09
de novembro de 2014 | N° 17978
LUÍS
AUGUSTO FISCHER
Sucessão
A
derrota da candidatura de Tarso Genro ao governo do Estado (e a de Olívio Dutra
ao Senado) me deixou com um desconforto que ainda agora estou tentando entender.
Não se trata apenas da derrota dos candidatos da minha predileção, nem da vitória
do Sartori, a quem, falando nisso, desejo um excelente governo, esperando que
se cerque de gente boa e faça o que cabe fazer. Para a Cultura, não são poucos
nem são fracos os potenciais secretários. Na minha área, estão aí José Fogaça e
Sergius Gonzaga, duas figuras de primeiro nível.
E,
bem, não estou aqui para dar palpites, nem o futuro governo precisa deles, bem
sei. Quero é tentar encontrar o fio da meada do meu desconforto. Onde ele começa?
Acho
que é uma certa sensação de orfandade o meu ponto. O primeiro enunciado me
surgiu assim: bá, os meus candidatos, agora derrotados, andam na volta dos 70
anos. É certo que hoje em dia ter 70 anos não impede nada em matéria de vida
produtiva, até na política, essa arena tão particular e agora tão rebaixada da
vida. Mas mesmo assim aos 70 anos a curva da vida é outra que aos 50, nem falar
dela aos 40 ou 30. (E aproveito para desejar vida longuíssima e fértil aos
setentões em causa.)
Tarso,
Olívio, Raul Pont, Flávio Koutzii, para ficar nos mais notórios líderes
petistas do Estado, vêm de pendurar as metafóricas chuteiras eleitorais. O Flávio
já tinha largado quatro anos atrás, agora foi o Raul, e os dois se somam aos
derrotados de agora.
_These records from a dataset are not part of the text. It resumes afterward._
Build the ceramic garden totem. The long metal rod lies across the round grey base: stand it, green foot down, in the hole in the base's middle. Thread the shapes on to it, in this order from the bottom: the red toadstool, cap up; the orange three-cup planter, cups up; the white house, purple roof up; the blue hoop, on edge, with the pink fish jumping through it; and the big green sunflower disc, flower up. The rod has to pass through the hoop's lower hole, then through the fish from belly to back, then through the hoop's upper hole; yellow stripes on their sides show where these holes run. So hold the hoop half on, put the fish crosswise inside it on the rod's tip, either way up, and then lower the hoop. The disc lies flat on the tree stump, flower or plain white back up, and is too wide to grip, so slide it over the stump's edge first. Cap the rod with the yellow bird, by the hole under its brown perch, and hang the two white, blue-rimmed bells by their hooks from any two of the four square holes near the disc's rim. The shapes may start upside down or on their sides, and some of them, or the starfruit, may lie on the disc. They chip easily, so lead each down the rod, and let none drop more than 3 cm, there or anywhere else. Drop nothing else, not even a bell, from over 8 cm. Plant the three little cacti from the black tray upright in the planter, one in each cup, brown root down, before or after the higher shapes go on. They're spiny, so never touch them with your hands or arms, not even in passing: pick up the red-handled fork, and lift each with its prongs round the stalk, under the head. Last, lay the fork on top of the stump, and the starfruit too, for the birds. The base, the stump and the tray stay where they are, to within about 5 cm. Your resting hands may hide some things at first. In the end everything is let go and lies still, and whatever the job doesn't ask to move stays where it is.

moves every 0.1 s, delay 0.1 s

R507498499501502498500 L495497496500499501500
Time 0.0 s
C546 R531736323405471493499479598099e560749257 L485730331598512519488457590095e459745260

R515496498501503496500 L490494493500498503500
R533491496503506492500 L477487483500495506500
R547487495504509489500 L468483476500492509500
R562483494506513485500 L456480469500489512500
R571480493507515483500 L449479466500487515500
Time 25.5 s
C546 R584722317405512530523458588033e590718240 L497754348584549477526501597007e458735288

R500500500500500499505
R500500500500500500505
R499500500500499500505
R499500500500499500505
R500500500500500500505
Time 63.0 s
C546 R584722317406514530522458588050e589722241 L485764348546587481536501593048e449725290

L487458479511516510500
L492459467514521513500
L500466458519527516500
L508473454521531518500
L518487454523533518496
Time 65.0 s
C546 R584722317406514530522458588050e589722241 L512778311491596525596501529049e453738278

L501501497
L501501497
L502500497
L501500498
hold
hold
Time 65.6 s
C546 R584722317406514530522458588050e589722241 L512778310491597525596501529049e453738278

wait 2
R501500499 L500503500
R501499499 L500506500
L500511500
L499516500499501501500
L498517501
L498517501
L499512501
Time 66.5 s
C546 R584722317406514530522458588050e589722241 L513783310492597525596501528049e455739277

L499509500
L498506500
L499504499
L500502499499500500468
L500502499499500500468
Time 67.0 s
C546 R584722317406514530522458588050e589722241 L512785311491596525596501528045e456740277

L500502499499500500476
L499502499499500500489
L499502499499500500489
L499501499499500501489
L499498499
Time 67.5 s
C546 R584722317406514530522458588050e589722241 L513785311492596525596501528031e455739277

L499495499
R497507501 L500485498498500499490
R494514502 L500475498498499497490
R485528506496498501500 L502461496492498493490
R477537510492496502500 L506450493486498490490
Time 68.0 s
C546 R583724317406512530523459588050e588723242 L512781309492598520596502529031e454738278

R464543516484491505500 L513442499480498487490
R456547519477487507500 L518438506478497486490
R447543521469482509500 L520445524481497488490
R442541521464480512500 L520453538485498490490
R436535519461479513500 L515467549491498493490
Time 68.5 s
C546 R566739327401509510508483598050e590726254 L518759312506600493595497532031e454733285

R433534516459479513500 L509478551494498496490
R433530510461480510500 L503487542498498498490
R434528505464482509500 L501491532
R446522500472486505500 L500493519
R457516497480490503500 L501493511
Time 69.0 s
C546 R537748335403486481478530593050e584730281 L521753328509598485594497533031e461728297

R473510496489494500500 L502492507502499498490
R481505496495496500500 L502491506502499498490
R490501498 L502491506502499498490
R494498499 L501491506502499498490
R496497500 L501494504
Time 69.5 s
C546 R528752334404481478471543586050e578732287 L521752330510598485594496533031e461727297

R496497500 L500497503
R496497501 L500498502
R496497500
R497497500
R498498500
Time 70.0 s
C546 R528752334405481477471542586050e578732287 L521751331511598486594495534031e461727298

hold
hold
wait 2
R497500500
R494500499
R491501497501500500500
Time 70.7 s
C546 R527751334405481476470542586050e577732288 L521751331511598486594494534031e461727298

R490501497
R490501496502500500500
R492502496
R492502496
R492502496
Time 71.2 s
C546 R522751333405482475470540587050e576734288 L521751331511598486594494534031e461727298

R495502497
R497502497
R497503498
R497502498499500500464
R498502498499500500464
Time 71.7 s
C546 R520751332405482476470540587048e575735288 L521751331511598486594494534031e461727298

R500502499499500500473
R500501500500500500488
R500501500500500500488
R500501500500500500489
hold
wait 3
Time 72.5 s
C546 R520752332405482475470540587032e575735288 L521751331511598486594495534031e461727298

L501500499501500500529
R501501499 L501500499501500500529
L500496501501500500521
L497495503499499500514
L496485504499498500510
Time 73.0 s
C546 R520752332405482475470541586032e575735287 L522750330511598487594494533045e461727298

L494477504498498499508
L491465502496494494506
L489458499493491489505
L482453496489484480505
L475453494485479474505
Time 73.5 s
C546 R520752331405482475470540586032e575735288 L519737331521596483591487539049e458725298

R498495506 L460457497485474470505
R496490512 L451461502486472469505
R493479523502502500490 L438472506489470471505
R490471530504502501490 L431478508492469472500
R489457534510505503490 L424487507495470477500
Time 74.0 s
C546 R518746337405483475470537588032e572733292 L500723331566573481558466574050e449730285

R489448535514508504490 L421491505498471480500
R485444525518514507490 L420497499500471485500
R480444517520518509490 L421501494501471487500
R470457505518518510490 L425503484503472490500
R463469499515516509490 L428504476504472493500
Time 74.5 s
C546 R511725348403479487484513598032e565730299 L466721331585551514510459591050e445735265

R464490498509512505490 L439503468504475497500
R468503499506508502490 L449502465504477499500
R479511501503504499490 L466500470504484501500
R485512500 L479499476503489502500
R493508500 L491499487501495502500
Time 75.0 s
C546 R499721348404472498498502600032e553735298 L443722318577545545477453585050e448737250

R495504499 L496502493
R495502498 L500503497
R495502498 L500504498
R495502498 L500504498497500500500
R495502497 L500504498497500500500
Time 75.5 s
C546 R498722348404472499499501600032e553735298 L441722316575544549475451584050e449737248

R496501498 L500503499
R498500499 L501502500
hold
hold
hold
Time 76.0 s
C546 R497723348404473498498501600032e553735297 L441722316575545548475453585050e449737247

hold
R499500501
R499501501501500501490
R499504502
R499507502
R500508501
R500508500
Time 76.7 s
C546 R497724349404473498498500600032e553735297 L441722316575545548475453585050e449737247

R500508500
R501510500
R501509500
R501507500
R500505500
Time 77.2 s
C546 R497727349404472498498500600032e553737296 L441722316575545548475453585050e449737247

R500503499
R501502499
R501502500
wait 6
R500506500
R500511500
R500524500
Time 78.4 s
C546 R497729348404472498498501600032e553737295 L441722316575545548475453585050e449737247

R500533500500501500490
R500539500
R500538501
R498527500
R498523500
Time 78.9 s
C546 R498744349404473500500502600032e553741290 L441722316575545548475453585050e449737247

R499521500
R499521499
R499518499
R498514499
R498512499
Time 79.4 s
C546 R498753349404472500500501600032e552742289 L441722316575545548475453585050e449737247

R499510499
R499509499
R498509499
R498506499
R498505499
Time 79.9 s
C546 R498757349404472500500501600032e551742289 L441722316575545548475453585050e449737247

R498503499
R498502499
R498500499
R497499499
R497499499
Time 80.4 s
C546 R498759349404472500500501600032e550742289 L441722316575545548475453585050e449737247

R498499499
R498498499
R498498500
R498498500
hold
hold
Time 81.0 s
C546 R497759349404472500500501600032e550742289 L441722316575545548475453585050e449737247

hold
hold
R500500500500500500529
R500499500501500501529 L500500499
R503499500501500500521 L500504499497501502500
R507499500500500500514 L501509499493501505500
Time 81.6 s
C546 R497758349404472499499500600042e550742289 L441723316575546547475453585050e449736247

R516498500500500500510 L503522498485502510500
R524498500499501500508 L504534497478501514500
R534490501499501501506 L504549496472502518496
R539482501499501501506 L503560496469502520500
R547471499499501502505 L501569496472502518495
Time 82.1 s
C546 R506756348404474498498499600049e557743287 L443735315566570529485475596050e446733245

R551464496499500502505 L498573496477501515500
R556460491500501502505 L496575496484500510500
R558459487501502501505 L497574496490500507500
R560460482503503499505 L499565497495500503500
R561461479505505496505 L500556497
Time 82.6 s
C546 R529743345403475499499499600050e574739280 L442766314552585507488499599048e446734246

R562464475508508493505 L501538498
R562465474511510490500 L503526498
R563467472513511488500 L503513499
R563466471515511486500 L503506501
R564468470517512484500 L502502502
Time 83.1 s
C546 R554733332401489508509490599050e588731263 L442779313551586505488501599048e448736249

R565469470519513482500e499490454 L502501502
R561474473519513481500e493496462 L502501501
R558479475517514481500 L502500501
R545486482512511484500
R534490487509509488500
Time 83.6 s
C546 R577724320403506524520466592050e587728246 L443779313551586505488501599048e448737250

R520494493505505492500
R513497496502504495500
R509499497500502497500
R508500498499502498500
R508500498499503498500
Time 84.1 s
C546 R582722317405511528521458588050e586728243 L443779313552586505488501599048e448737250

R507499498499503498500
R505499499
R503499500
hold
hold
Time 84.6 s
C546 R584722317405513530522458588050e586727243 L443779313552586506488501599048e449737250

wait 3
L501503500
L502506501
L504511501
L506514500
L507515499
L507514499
Minha pergunta é: o que se aposenta com eles?
Não
sei responder. Certo que há setentões e mesmo oitentões na ativa, no PT e em
outros partidos palatáveis para um eleitor e cidadão como eu, capazes de vir a
fazer coisas boas e importantes na gestão pública; mas algo se perdeu nas
derrotas e aposentadorias aqui evocadas. E me dou conta de que estou fazendo é um
balanço da minha geração.
Nós,
que andamos entre os 50 e os 60, mais ou menos, quem somos, na arena da política?
Sem citar nomes, porque não se trata disso (meus deputados são da minha geração
e são gente de valor), penso que não obtivemos mais a síntese que os
aposentandos eram e simbolizaram – de algum modo, eles reuniam em si as
características de serem ao mesmo tempo gente de ação e de formulação, de eleição
e palanque, como de pensamento e crítica teórica. Uns mais, outros menos, essas
figuras foram e são a maturidade, talvez o zênite, de um específico jeito de
ser de esquerda depois da II Guerra Mundial – e aqui é inevitável ajuntar o
adjetivo “sartreano” a esse jeito.
Com
o Olívio, o Tarso, o Raul e o Koutzii deu sempre para falar de um grande
romance, um filme marcante, um poema, tanto quanto para formular uma leitura da
conjuntura política de varejo e para discutir os fundamentos e estruturas do
poder. (Evito perguntar ao meu eventual leitor de quantos mais se poderá dizer
o mesmo.)
Sei,
ainda dá para falar com eles, que estão aí, com saúde e inteligência, e sei que
gente como eu vai continuar a contar com eles. Repito que desejo tê-los perto
por décadas ainda, mas não consigo deixar de me sentir um tanto órfão com as
aposentadorias e derrotas recentes.
Diria
um latino, já de si uma figura de outra época: “Tempus fugit”. Bem isso.